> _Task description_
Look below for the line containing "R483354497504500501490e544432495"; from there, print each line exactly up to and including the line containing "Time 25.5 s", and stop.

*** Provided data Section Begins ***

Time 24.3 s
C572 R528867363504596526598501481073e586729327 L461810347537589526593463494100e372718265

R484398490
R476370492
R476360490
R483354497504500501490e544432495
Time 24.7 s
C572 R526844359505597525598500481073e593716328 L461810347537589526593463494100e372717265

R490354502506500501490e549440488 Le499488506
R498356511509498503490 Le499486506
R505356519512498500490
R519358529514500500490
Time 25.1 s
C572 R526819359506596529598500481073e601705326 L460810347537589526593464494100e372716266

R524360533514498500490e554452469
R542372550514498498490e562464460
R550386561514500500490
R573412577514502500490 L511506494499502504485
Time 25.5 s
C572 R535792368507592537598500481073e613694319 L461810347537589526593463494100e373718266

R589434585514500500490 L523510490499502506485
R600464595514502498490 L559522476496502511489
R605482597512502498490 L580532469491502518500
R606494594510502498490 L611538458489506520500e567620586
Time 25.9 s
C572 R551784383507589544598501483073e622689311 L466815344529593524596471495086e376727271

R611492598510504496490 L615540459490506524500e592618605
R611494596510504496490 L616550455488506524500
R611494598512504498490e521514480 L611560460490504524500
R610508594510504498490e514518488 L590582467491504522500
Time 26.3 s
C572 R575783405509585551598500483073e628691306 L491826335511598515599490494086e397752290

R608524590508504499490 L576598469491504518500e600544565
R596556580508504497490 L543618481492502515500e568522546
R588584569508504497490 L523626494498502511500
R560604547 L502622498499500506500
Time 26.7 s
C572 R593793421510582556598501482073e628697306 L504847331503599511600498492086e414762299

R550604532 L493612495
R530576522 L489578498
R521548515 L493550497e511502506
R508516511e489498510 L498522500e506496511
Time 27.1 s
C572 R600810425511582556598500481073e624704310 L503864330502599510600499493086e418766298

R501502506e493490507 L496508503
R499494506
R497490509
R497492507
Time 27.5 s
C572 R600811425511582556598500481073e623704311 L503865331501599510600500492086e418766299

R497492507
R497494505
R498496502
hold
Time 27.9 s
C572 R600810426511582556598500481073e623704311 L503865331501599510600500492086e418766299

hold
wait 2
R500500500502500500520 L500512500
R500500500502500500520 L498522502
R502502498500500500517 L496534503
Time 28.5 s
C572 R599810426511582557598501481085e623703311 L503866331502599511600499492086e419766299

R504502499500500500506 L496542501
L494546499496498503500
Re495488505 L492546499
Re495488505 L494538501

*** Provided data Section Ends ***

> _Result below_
R483354497504500501490e544432495
Time 24.7 s
C572 R526844359505597525598500481073e593716328 L461810347537589526593463494100e372717265

R490354502506500501490e549440488 Le499488506
R498356511509498503490 Le499486506
R505356519512498500490
R519358529514500500490
Time 25.1 s
C572 R526819359506596529598500481073e601705326 L460810347537589526593464494100e372716266

R524360533514498500490e554452469
R542372550514498498490e562464460
R550386561514500500490
R573412577514502500490 L511506494499502504485
Time 25.5 s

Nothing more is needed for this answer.